Beall’s Grant, a bland affordable garden apartment complex in Rockville. Photo from the property management.

I sometimes refer to those opposing any change as NIMBYs, though that’s not precisely accurate. The term NIMBY originally referred to those who wanted projects like highways, airports, or waste disposal facilities (LULUs) but wanted them to just be built elsewhere. That still describes many opponents of local projects, like the “save the environment somewhere else” contingent, but as this article in Planetizen explains, the vocabulary has grown to add such terms as BANANA (Build Absolutely Nothing Anywhere Near Anything) or CAVE people (Citizens Against Virtually Anything

Everything).

Labels aside, as the article argues, citizen participation plays an important role in development. Developers and government planners often propose bad ideas, and it’s good that citizens have a voice and the power to change them. Jane Jacobs became an activist to oppose a local highway project. This National Academy of Sciences report finds that public participation improves plans more than it damages them. The solution is not to diminish citizen involvement, but to better organize the many residents who share a vision for a better city, not just a static one, and to help the good projects while hindering the bad ones.

Empowering people is always a double-edged sword. Just look at the way anti-bike activist Rob Anderson used environmental law to block new bicycle facilities in San Francisco. But just as democracy is the worst form of government except all the others, the political process is the worst way to resolve an issue except for any other method.

Still, NIMBYism is frustrating. The Examiner reports on a campaign by some Rockville residents to block affordable housing in their neighborhood. All the same arguments show up: it’s “out of character” (four-story buildings next to one-story ones), it’ll create traffic, and the ultimate proxy of subtle racism: it’ll cause crime.

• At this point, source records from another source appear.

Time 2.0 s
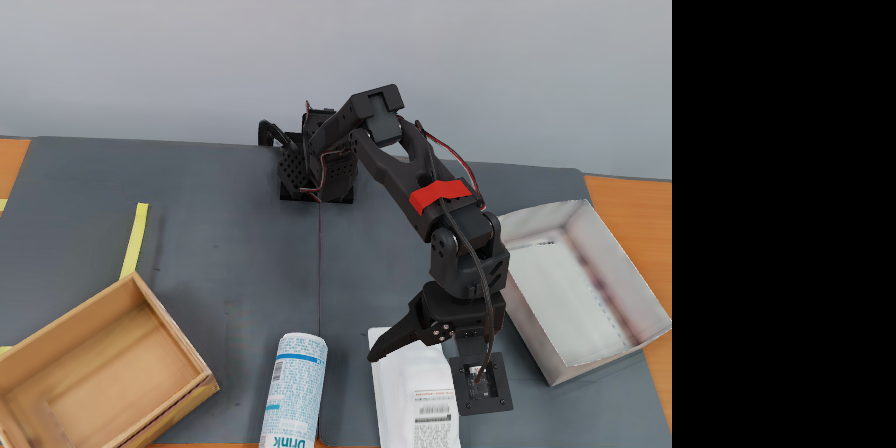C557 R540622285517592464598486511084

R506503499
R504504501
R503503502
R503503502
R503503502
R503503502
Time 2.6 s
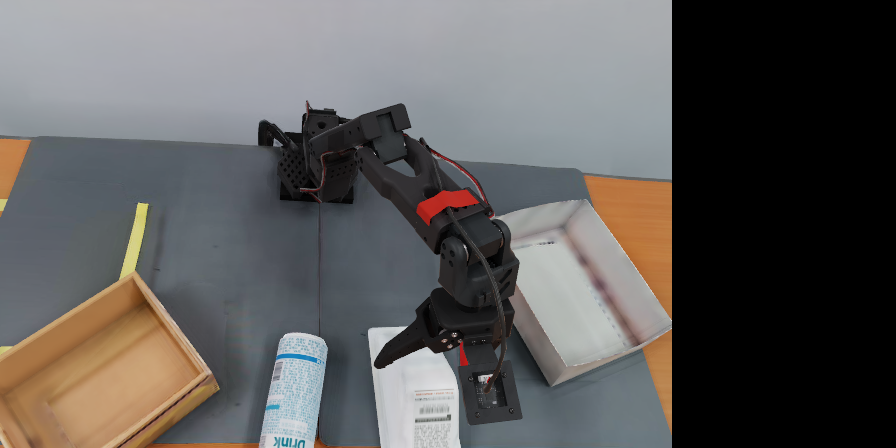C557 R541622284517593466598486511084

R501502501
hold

Affordable housing doesn’t mean drug dealers, despite the reputation of old-style Section 8 government projects. Most people living in affordable housing are working to make a decent living; we can’t all be so fortunate to work as attorneys at top law firms. Much affordable housing today is so-called “workforce housing” for police officers, teachers, and others doing important jobs that ought to be better rewarded. It’s in every community’s best interest to have the backbones of their society live in town.

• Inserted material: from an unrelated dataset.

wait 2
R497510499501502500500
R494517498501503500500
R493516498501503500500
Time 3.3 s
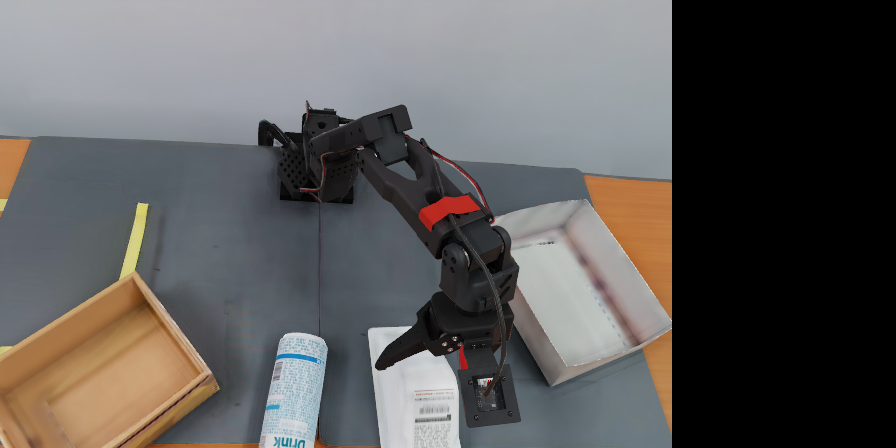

NIMBYism puts governments like Montgomery County in a bind: either they build affordable housing near affluent areas and fight the well-organized political opposition, or they locate it all in the eastern part of the county and open up criticism that the area is “a dumping ground for affordable housing.”

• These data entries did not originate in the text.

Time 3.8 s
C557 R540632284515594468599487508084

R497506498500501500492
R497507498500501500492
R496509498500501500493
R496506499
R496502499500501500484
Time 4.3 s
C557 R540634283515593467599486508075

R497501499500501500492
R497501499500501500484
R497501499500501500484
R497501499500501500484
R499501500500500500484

Choosing between bland garden apartments in the richer parts of the county or bland garden apartments in the poorer parts isn’t much of a choice. Imagine, DC wonders if we can’t do better. Auto-dependent garden apartments isolate their residents from the rest of the community, wherever they are. How about some walkable affordable housing near existing town centers and transit, like Wheaton near the mall, by Montgomery College, or (in anticipation of the Silver Line) Tysons?

Of course, organized residents would surely shout all the louder about the loss of character, traffic, crime, school impacts, and all the rest of the standard arguments. At least if we can build near transit, there’s hope that development won’t mean paralyzing traffic.